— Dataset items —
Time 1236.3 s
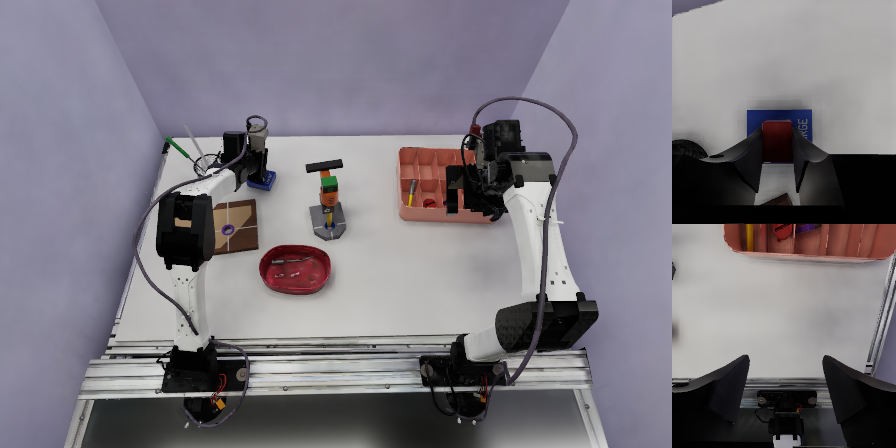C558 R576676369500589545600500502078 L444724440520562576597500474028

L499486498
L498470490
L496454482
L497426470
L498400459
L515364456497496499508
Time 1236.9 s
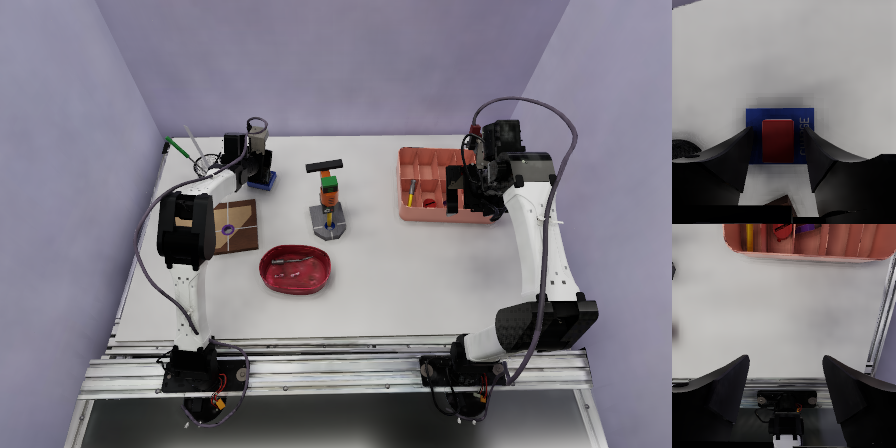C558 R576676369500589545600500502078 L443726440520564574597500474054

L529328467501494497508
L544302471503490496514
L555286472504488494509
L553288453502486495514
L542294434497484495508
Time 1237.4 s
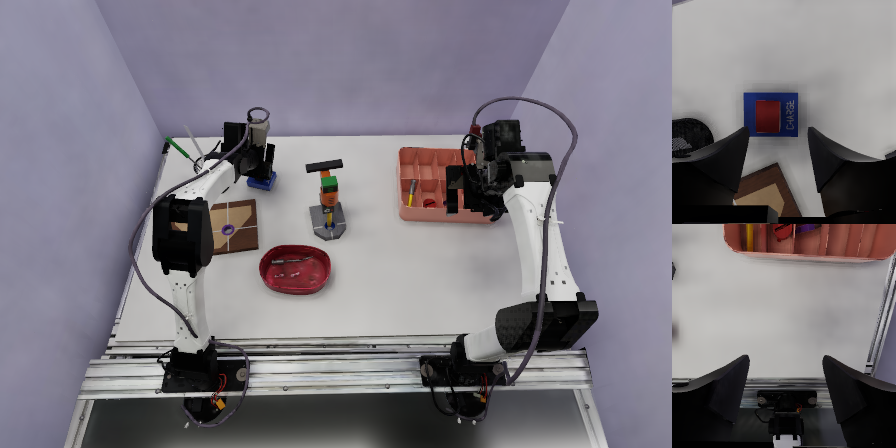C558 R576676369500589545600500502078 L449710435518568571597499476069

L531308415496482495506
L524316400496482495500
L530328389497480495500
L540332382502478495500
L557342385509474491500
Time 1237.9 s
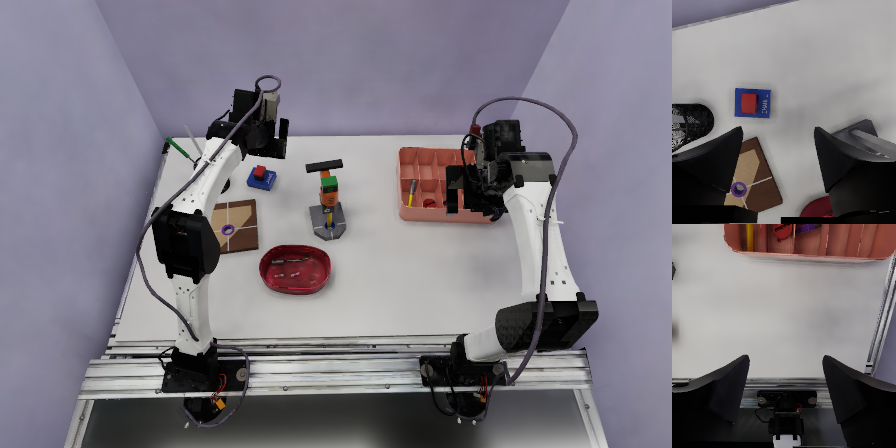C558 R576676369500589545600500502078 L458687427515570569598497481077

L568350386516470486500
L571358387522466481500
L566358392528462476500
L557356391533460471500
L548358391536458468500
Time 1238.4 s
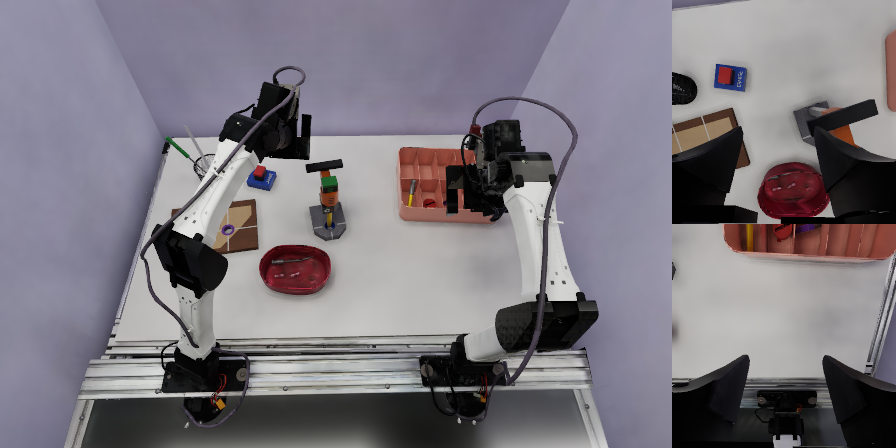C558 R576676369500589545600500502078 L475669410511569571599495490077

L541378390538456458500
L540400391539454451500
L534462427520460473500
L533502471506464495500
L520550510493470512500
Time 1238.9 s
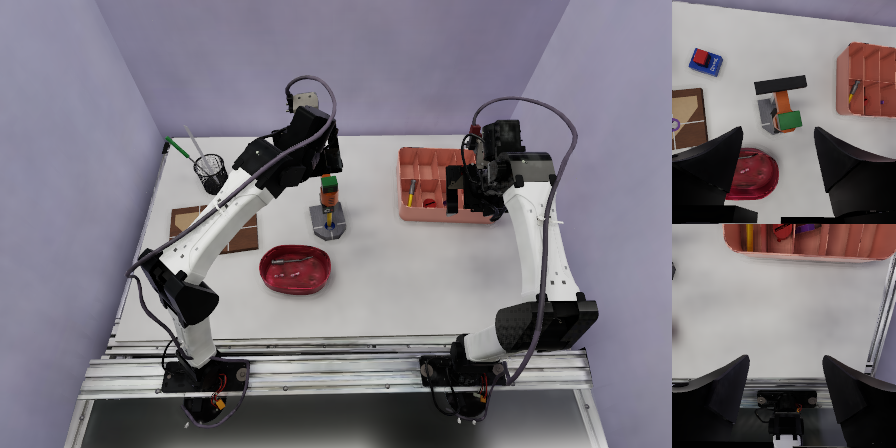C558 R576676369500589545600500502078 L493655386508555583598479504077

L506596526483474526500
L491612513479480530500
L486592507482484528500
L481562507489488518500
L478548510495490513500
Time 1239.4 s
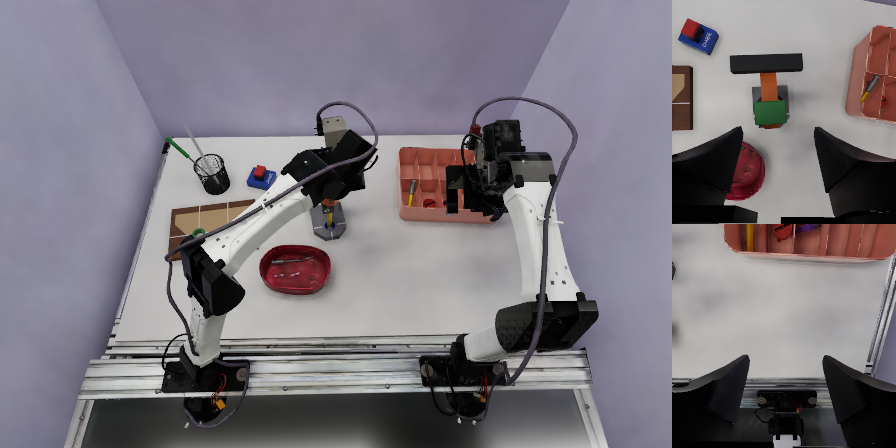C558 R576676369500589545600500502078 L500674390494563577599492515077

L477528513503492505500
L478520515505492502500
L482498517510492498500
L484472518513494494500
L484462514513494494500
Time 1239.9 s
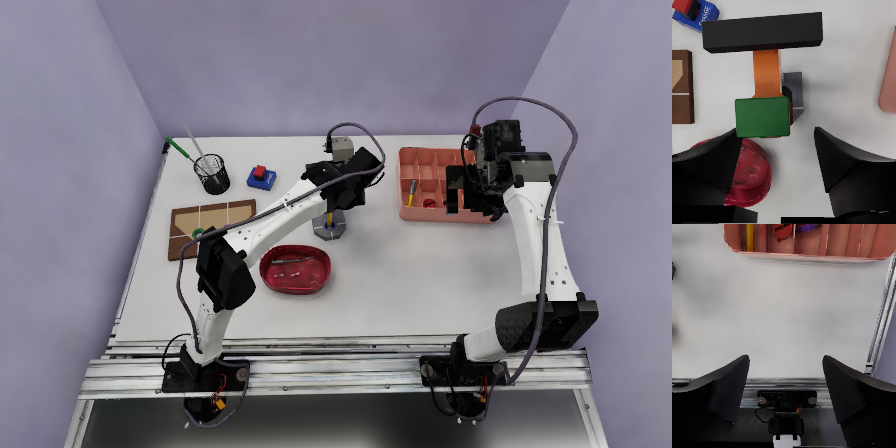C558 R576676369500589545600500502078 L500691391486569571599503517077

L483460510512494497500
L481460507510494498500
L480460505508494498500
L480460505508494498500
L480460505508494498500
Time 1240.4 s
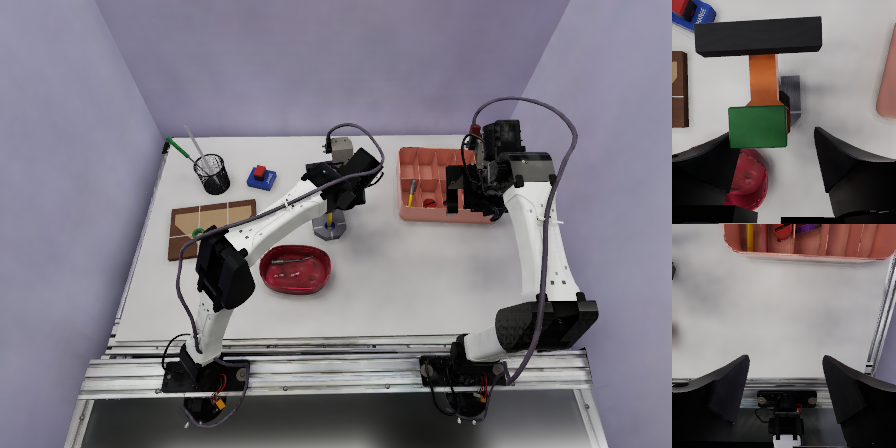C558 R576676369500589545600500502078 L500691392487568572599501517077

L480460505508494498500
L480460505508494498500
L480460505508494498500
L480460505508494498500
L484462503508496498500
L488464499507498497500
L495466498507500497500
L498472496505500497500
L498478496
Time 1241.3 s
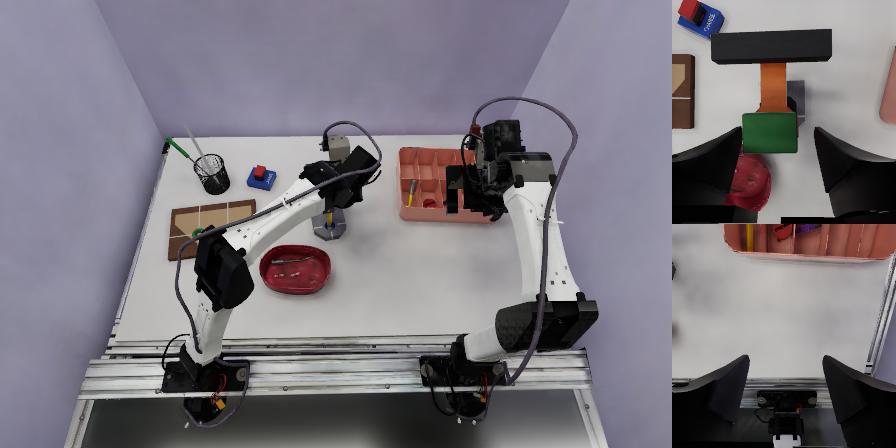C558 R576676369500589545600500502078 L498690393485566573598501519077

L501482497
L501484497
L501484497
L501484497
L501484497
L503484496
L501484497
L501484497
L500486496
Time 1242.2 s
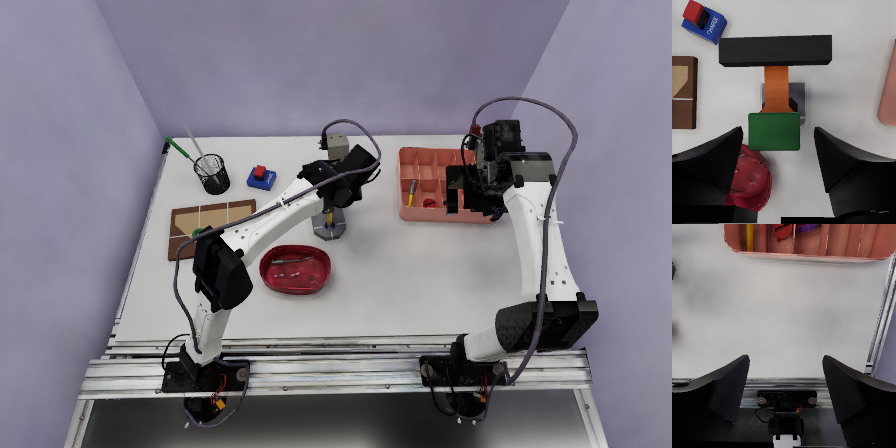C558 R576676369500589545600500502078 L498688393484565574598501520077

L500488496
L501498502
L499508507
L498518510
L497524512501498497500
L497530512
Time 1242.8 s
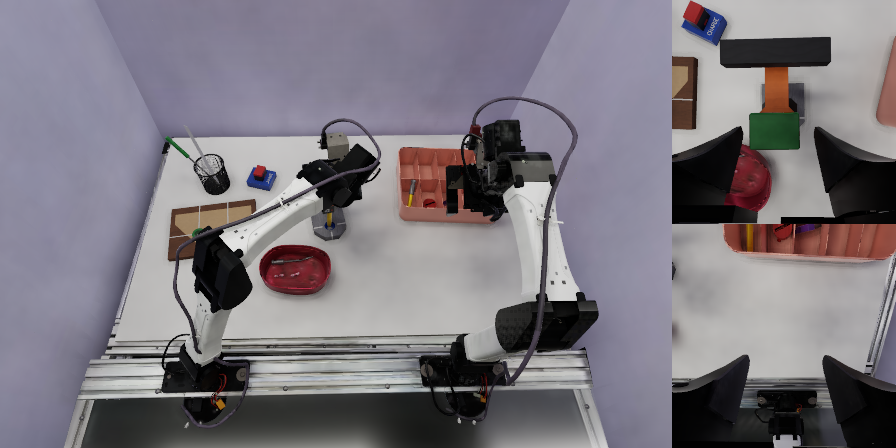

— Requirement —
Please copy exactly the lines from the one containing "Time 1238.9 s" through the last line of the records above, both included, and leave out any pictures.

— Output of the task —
Time 1238.9 s
C558 R576676369500589545600500502078 L493655386508555583598479504077

L506596526483474526500
L491612513479480530500
L486592507482484528500
L481562507489488518500
L478548510495490513500
Time 1239.4 s
C558 R576676369500589545600500502078 L500674390494563577599492515077

L477528513503492505500
L478520515505492502500
L482498517510492498500
L484472518513494494500
L484462514513494494500
Time 1239.9 s
C558 R576676369500589545600500502078 L500691391486569571599503517077

L483460510512494497500
L481460507510494498500
L480460505508494498500
L480460505508494498500
L480460505508494498500
Time 1240.4 s
C558 R576676369500589545600500502078 L500691392487568572599501517077

L480460505508494498500
L480460505508494498500
L480460505508494498500
L480460505508494498500
L484462503508496498500
L488464499507498497500
L495466498507500497500
L498472496505500497500
L498478496
Time 1241.3 s
C558 R576676369500589545600500502078 L498690393485566573598501519077

L501482497
L501484497
L501484497
L501484497
L501484497
L503484496
L501484497
L501484497
L500486496
Time 1242.2 s
C558 R576676369500589545600500502078 L498688393484565574598501520077

L500488496
L501498502
L499508507
L498518510
L497524512501498497500
L497530512
Time 1242.8 s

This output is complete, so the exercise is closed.